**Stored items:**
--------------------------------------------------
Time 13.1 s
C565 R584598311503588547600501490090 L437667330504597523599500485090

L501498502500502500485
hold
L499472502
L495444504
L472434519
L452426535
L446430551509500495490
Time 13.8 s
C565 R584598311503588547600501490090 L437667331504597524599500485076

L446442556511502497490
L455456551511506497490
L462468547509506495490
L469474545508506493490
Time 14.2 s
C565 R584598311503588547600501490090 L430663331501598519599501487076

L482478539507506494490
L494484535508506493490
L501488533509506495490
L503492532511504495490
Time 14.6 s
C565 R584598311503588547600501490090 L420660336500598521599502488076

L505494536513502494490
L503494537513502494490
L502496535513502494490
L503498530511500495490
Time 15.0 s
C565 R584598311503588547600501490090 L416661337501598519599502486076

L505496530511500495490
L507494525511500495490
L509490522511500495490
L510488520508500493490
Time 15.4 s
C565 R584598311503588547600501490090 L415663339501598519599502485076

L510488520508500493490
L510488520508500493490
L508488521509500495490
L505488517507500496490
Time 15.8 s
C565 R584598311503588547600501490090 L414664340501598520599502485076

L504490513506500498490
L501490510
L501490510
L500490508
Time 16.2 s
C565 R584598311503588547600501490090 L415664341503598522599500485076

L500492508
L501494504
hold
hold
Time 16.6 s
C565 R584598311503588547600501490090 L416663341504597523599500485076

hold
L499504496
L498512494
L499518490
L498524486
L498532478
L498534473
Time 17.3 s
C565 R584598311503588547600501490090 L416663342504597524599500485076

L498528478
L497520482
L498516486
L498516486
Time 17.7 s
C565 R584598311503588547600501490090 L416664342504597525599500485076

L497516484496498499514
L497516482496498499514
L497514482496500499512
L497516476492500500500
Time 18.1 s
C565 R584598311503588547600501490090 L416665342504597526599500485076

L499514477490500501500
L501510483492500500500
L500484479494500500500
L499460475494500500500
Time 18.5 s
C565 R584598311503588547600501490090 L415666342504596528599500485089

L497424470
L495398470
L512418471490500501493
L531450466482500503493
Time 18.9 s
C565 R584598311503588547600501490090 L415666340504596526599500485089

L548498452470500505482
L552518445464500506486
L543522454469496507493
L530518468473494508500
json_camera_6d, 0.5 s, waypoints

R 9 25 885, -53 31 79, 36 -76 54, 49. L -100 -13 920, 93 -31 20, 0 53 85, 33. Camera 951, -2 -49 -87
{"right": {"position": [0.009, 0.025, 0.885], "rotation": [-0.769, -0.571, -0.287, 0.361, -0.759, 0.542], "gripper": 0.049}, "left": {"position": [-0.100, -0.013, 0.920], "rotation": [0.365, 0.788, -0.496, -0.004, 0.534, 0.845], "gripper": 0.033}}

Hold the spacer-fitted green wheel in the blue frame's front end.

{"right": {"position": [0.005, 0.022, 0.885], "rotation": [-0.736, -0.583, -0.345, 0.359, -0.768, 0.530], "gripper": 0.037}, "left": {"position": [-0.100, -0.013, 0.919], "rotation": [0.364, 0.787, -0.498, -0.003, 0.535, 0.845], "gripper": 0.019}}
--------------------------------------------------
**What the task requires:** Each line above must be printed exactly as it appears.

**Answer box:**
Time 13.1 s
C565 R584598311503588547600501490090 L437667330504597523599500485090

L501498502500502500485
hold
L499472502
L495444504
L472434519
L452426535
L446430551509500495490
Time 13.8 s
C565 R584598311503588547600501490090 L437667331504597524599500485076

L446442556511502497490
L455456551511506497490
L462468547509506495490
L469474545508506493490
Time 14.2 s
C565 R584598311503588547600501490090 L430663331501598519599501487076

L482478539507506494490
L494484535508506493490
L501488533509506495490
L503492532511504495490
Time 14.6 s
C565 R584598311503588547600501490090 L420660336500598521599502488076

L505494536513502494490
L503494537513502494490
L502496535513502494490
L503498530511500495490
Time 15.0 s
C565 R584598311503588547600501490090 L416661337501598519599502486076

L505496530511500495490
L507494525511500495490
L509490522511500495490
L510488520508500493490
Time 15.4 s
C565 R584598311503588547600501490090 L415663339501598519599502485076

L510488520508500493490
L510488520508500493490
L508488521509500495490
L505488517507500496490
Time 15.8 s
C565 R584598311503588547600501490090 L414664340501598520599502485076

L504490513506500498490
L501490510
L501490510
L500490508
Time 16.2 s
C565 R584598311503588547600501490090 L415664341503598522599500485076

L500492508
L501494504
hold
hold
Time 16.6 s
C565 R584598311503588547600501490090 L416663341504597523599500485076

hold
L499504496
L498512494
L499518490
L498524486
L498532478
L498534473
Time 17.3 s
C565 R584598311503588547600501490090 L416663342504597524599500485076

L498528478
L497520482
L498516486
L498516486
Time 17.7 s
C565 R584598311503588547600501490090 L416664342504597525599500485076

L497516484496498499514
L497516482496498499514
L497514482496500499512
L497516476492500500500
Time 18.1 s
C565 R584598311503588547600501490090 L416665342504597526599500485076

L499514477490500501500
L501510483492500500500
L500484479494500500500
L499460475494500500500
Time 18.5 s
C565 R584598311503588547600501490090 L415666342504596528599500485089

L497424470
L495398470
L512418471490500501493
L531450466482500503493
Time 18.9 s
C565 R584598311503588547600501490090 L415666340504596526599500485089

L548498452470500505482
L552518445464500506486
L543522454469496507493
L530518468473494508500
json_camera_6d, 0.5 s, waypoints

R 9 25 885, -53 31 79, 36 -76 54, 49. L -100 -13 920, 93 -31 20, 0 53 85, 33. Camera 951, -2 -49 -87
{"right": {"position": [0.009, 0.025, 0.885], "rotation": [-0.769, -0.571, -0.287, 0.361, -0.759, 0.542], "gripper": 0.049}, "left": {"position": [-0.100, -0.013, 0.920], "rotation": [0.365, 0.788, -0.496, -0.004, 0.534, 0.845], "gripper": 0.033}}

Hold the spacer-fitted green wheel in the blue frame's front end.

{"right": {"position": [0.005, 0.022, 0.885], "rotation": [-0.736, -0.583, -0.345, 0.359, -0.768, 0.530], "gripper": 0.037}, "left": {"position": [-0.100, -0.013, 0.919], "rotation": [0.364, 0.787, -0.498, -0.003, 0.535, 0.845], "gripper": 0.019}}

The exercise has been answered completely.